An In-Depth Look at Acquisitions Financing

When one company seeks to purchase another company, it is know as an acquisition. Successful business acquisitions usually require that the planners have a clear goal in mind for the project. Buying another company simply because it is for sale is rarely a good idea. The team initiating the acquisition should be clear about why the other company is being bought and how it will benefit the business doing the buying. Once this fact is established, the acquiring company should decide on the best method of acquisitions financing to make the deal a reality.
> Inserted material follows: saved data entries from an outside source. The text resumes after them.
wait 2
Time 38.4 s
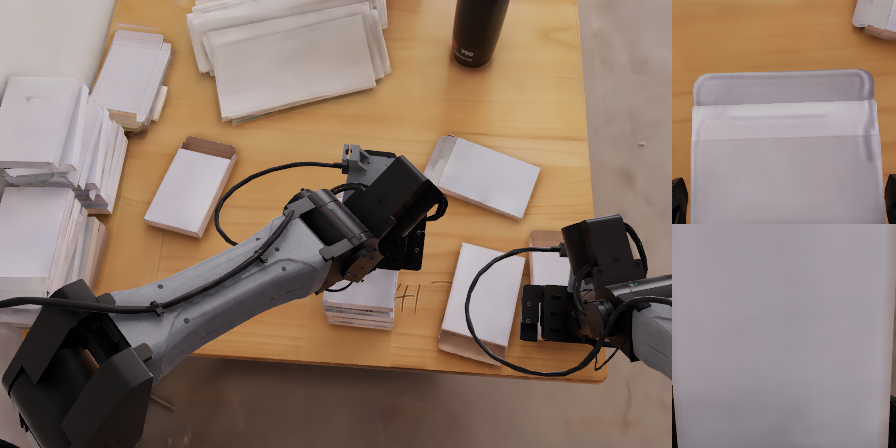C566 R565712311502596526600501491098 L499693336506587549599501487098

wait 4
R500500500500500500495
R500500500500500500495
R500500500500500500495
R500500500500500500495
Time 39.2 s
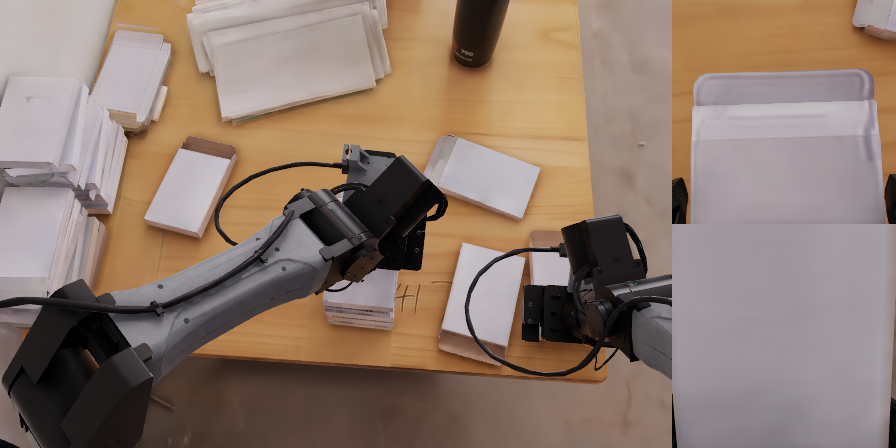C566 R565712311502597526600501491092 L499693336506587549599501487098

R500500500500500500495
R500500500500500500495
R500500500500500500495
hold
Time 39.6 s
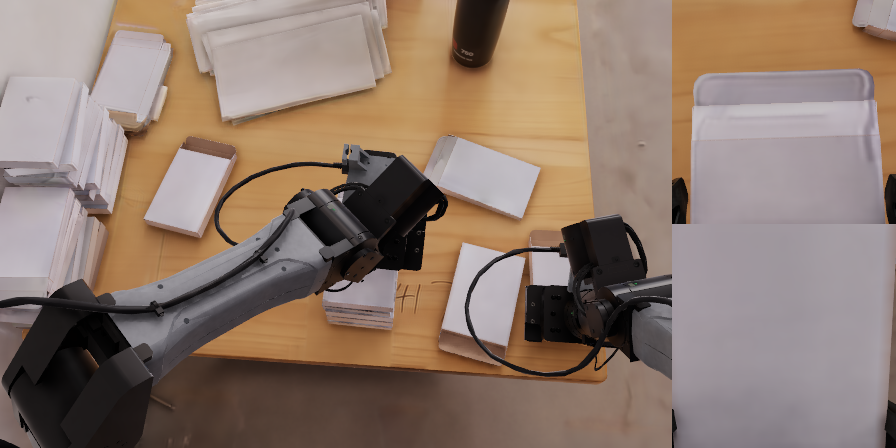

One simple way for one company to buy another one is if the company being bought finances the purchase. In other words, the company that is buying makes a down payment and the rest of the purchase price is paid out over time in prearranged amounts. This type of arrangement can work out well if either company has credit problems or other financial issues that might preclude a more traditional route. This method of acquisitions financing is also useful to help keep the purchase as low-key as possible by not involving other institutions or companies in the proceedings.

If creditworthiness is not an issue, a traditional bank loan is sometimes sought to acquire a company. Oftentimes, a substantial down payment is required by the bank before they will make this type of loan. If the purchasing company can raise enough capital on its own to make the down payment, it can be beneficial to let a bank front the rest of the purchase price. The owners of the acquired business get their money upfront, and the buyers can pay off the financed balance at a usually reasonable interest rate. Acquisitions financing is usually considered somewhat risky by banks, so they normally charge a slightly higher interest rate than normal.
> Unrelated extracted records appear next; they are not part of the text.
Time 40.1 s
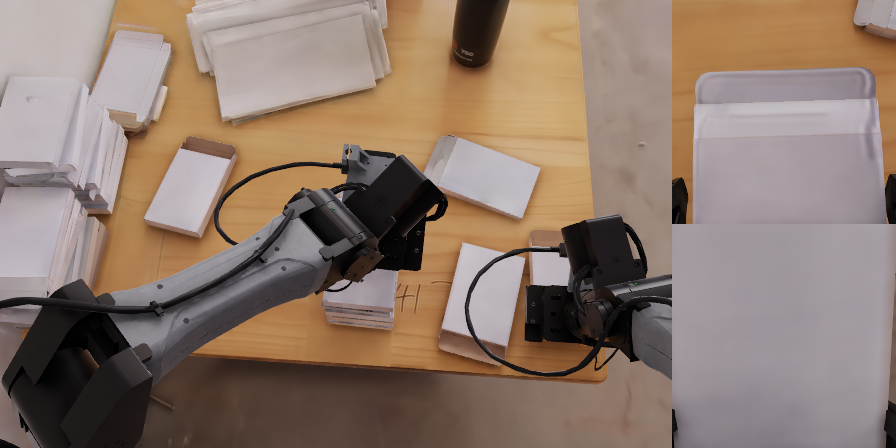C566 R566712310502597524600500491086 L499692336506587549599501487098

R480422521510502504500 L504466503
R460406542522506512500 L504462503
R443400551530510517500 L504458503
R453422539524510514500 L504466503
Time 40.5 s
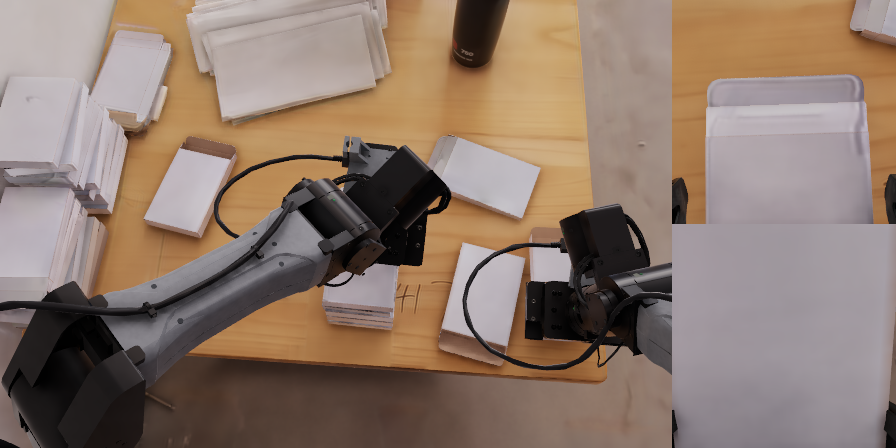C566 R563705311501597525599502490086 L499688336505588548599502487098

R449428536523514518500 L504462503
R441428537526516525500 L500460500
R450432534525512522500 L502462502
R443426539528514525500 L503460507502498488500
If neither of the previous methods will work, sometimes some form of collateralized loan can help secure the necessary funds for the acquisition. These types of loans are not based on credit rating alone, but also take hard assets into consideration. The assets of the purchasing company and the company being bought are put up as collateral in case the purchasing business defaults on the loan. This method of acquisitions financing is a little more riskier for the borrower since there is a chance that business assets can be lost. By determining the potential profit increases that should be realized by acquiring the new business, the risk and slightly higher fees of a collateral-based loan may be worth investigating.